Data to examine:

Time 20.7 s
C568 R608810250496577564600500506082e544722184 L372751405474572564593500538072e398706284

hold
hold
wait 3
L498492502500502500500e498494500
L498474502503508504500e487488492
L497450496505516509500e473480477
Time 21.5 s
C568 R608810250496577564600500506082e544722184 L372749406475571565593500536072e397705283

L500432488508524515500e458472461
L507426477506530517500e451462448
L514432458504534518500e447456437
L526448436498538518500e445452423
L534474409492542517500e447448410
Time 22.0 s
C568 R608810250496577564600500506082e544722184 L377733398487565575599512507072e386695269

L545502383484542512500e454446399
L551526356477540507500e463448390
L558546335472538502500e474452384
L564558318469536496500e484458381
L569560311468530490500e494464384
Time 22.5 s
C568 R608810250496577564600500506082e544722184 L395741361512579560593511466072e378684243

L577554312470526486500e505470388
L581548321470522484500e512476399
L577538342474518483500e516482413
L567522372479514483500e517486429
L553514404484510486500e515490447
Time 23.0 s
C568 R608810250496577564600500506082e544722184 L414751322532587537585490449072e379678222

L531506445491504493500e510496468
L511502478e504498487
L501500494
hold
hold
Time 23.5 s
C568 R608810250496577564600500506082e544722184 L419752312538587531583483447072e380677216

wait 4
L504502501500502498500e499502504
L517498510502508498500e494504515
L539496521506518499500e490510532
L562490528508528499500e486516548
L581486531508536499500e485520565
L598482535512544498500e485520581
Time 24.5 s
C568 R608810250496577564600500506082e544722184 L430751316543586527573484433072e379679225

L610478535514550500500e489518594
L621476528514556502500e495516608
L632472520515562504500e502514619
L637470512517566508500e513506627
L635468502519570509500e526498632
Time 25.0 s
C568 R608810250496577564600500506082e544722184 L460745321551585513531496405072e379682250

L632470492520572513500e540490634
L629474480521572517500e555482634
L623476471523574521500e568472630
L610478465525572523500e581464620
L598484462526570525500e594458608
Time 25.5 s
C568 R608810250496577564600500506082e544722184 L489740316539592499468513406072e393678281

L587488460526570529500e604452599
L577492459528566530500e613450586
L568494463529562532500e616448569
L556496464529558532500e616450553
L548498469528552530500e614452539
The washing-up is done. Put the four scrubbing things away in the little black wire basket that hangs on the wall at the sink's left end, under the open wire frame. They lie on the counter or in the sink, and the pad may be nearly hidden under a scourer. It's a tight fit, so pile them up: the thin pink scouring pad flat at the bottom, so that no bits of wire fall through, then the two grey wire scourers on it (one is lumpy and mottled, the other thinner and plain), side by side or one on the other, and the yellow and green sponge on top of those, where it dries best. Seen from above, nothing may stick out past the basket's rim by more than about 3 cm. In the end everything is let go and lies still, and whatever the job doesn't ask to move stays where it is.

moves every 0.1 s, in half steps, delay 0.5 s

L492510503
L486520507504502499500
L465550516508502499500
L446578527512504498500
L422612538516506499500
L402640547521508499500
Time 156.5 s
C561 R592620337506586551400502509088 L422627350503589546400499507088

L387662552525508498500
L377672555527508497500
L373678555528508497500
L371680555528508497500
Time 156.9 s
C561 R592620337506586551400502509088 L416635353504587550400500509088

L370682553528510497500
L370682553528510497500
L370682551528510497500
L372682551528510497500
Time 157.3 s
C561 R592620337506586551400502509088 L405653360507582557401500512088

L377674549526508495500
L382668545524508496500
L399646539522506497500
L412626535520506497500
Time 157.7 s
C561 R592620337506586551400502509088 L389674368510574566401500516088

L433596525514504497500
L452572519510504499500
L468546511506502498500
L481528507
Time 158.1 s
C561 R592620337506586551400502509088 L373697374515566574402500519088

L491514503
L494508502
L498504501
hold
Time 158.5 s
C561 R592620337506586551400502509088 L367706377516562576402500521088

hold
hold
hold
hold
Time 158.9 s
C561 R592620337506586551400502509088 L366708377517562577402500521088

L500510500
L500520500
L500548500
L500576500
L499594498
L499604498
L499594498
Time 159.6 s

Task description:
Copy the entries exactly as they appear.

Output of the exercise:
Time 20.7 s
C568 R608810250496577564600500506082e544722184 L372751405474572564593500538072e398706284

hold
hold
wait 3
L498492502500502500500e498494500
L498474502503508504500e487488492
L497450496505516509500e473480477
Time 21.5 s
C568 R608810250496577564600500506082e544722184 L372749406475571565593500536072e397705283

L500432488508524515500e458472461
L507426477506530517500e451462448
L514432458504534518500e447456437
L526448436498538518500e445452423
L534474409492542517500e447448410
Time 22.0 s
C568 R608810250496577564600500506082e544722184 L377733398487565575599512507072e386695269

L545502383484542512500e454446399
L551526356477540507500e463448390
L558546335472538502500e474452384
L564558318469536496500e484458381
L569560311468530490500e494464384
Time 22.5 s
C568 R608810250496577564600500506082e544722184 L395741361512579560593511466072e378684243

L577554312470526486500e505470388
L581548321470522484500e512476399
L577538342474518483500e516482413
L567522372479514483500e517486429
L553514404484510486500e515490447
Time 23.0 s
C568 R608810250496577564600500506082e544722184 L414751322532587537585490449072e379678222

L531506445491504493500e510496468
L511502478e504498487
L501500494
hold
hold
Time 23.5 s
C568 R608810250496577564600500506082e544722184 L419752312538587531583483447072e380677216

wait 4
L504502501500502498500e499502504
L517498510502508498500e494504515
L539496521506518499500e490510532
L562490528508528499500e486516548
L581486531508536499500e485520565
L598482535512544498500e485520581
Time 24.5 s
C568 R608810250496577564600500506082e544722184 L430751316543586527573484433072e379679225

L610478535514550500500e489518594
L621476528514556502500e495516608
L632472520515562504500e502514619
L637470512517566508500e513506627
L635468502519570509500e526498632
Time 25.0 s
C568 R608810250496577564600500506082e544722184 L460745321551585513531496405072e379682250

L632470492520572513500e540490634
L629474480521572517500e555482634
L623476471523574521500e568472630
L610478465525572523500e581464620
L598484462526570525500e594458608
Time 25.5 s
C568 R608810250496577564600500506082e544722184 L489740316539592499468513406072e393678281

L587488460526570529500e604452599
L577492459528566530500e613450586
L568494463529562532500e616448569
L556496464529558532500e616450553
L548498469528552530500e614452539
The washing-up is done. Put the four scrubbing things away in the little black wire basket that hangs on the wall at the sink's left end, under the open wire frame. They lie on the counter or in the sink, and the pad may be nearly hidden under a scourer. It's a tight fit, so pile them up: the thin pink scouring pad flat at the bottom, so that no bits of wire fall through, then the two grey wire scourers on it (one is lumpy and mottled, the other thinner and plain), side by side or one on the other, and the yellow and green sponge on top of those, where it dries best. Seen from above, nothing may stick out past the basket's rim by more than about 3 cm. In the end everything is let go and lies still, and whatever the job doesn't ask to move stays where it is.

moves every 0.1 s, in half steps, delay 0.5 s

L492510503
L486520507504502499500
L465550516508502499500
L446578527512504498500
L422612538516506499500
L402640547521508499500
Time 156.5 s
C561 R592620337506586551400502509088 L422627350503589546400499507088

L387662552525508498500
L377672555527508497500
L373678555528508497500
L371680555528508497500
Time 156.9 s
C561 R592620337506586551400502509088 L416635353504587550400500509088

L370682553528510497500
L370682553528510497500
L370682551528510497500
L372682551528510497500
Time 157.3 s
C561 R592620337506586551400502509088 L405653360507582557401500512088

L377674549526508495500
L382668545524508496500
L399646539522506497500
L412626535520506497500
Time 157.7 s
C561 R592620337506586551400502509088 L389674368510574566401500516088

L433596525514504497500
L452572519510504499500
L468546511506502498500
L481528507
Time 158.1 s
C561 R592620337506586551400502509088 L373697374515566574402500519088

L491514503
L494508502
L498504501
hold
Time 158.5 s
C561 R592620337506586551400502509088 L367706377516562576402500521088

hold
hold
hold
hold
Time 158.9 s
C561 R592620337506586551400502509088 L366708377517562577402500521088

L500510500
L500520500
L500548500
L500576500
L499594498
L499604498
L499594498
Time 159.6 s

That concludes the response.